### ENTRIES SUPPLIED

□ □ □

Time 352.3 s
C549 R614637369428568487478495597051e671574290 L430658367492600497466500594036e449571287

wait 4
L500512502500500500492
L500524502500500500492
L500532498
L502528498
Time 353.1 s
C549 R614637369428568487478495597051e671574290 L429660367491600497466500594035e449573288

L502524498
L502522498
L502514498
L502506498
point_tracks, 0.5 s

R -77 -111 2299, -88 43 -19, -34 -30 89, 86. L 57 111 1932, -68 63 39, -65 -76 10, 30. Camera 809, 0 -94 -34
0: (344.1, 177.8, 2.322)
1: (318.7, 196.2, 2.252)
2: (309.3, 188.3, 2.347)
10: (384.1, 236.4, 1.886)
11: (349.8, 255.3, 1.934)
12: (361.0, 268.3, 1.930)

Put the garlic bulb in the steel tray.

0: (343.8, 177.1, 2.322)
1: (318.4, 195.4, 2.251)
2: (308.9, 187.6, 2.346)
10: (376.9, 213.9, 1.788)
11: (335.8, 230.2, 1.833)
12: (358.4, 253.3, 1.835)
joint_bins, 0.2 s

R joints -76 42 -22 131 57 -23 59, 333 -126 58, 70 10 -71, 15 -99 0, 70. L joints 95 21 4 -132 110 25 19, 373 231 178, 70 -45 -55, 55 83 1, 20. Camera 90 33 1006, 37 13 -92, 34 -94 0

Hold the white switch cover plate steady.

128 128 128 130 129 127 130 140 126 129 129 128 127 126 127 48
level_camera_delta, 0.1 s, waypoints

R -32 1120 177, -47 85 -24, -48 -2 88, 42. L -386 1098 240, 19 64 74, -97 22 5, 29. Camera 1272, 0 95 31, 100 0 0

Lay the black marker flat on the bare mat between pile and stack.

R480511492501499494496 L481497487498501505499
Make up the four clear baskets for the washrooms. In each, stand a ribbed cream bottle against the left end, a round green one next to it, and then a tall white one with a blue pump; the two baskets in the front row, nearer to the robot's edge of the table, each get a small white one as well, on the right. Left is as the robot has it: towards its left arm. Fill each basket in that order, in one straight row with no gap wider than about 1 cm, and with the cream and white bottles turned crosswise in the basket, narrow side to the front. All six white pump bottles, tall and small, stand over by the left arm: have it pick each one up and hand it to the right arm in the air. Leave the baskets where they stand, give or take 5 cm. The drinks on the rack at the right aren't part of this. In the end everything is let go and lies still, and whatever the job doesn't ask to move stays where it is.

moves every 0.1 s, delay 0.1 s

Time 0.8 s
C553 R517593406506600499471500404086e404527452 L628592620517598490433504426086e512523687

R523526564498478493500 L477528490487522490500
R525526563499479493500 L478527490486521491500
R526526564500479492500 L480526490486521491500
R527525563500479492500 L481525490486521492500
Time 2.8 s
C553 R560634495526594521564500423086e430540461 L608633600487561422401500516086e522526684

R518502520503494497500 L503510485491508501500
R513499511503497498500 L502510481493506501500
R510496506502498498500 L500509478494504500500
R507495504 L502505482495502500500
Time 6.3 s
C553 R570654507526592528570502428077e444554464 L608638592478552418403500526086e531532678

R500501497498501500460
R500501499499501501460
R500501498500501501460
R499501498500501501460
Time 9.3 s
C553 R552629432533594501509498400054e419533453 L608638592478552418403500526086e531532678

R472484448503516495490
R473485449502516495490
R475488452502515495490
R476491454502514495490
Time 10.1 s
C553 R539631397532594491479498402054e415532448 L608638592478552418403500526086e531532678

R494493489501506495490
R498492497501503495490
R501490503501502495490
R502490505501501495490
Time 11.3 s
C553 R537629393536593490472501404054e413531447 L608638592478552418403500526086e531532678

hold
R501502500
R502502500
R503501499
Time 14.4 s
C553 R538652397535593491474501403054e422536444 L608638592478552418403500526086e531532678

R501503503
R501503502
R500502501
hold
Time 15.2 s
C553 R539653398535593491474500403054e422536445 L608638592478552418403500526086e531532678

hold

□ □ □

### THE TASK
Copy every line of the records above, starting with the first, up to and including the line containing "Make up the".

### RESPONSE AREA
Time 352.3 s
C549 R614637369428568487478495597051e671574290 L430658367492600497466500594036e449571287

wait 4
L500512502500500500492
L500524502500500500492
L500532498
L502528498
Time 353.1 s
C549 R614637369428568487478495597051e671574290 L429660367491600497466500594035e449573288

L502524498
L502522498
L502514498
L502506498
point_tracks, 0.5 s

R -77 -111 2299, -88 43 -19, -34 -30 89, 86. L 57 111 1932, -68 63 39, -65 -76 10, 30. Camera 809, 0 -94 -34
0: (344.1, 177.8, 2.322)
1: (318.7, 196.2, 2.252)
2: (309.3, 188.3, 2.347)
10: (384.1, 236.4, 1.886)
11: (349.8, 255.3, 1.934)
12: (361.0, 268.3, 1.930)

Put the garlic bulb in the steel tray.

0: (343.8, 177.1, 2.322)
1: (318.4, 195.4, 2.251)
2: (308.9, 187.6, 2.346)
10: (376.9, 213.9, 1.788)
11: (335.8, 230.2, 1.833)
12: (358.4, 253.3, 1.835)
joint_bins, 0.2 s

R joints -76 42 -22 131 57 -23 59, 333 -126 58, 70 10 -71, 15 -99 0, 70. L joints 95 21 4 -132 110 25 19, 373 231 178, 70 -45 -55, 55 83 1, 20. Camera 90 33 1006, 37 13 -92, 34 -94 0

Hold the white switch cover plate steady.

128 128 128 130 129 127 130 140 126 129 129 128 127 126 127 48
level_camera_delta, 0.1 s, waypoints

R -32 1120 177, -47 85 -24, -48 -2 88, 42. L -386 1098 240, 19 64 74, -97 22 5, 29. Camera 1272, 0 95 31, 100 0 0

Lay the black marker flat on the bare mat between pile and stack.

R480511492501499494496 L481497487498501505499
Make up the four clear baskets for the washrooms. In each, stand a ribbed cream bottle against the left end, a round green one next to it, and then a tall white one with a blue pump; the two baskets in the front row, nearer to the robot's edge of the table, each get a small white one as well, on the right. Left is as the robot has it: towards its left arm. Fill each basket in that order, in one straight row with no gap wider than about 1 cm, and with the cream and white bottles turned crosswise in the basket, narrow side to the front. All six white pump bottles, tall and small, stand over by the left arm: have it pick each one up and hand it to the right arm in the air. Leave the baskets where they stand, give or take 5 cm. The drinks on the rack at the right aren't part of this. In the end everything is let go and lies still, and whatever the job doesn't ask to move stays where it is.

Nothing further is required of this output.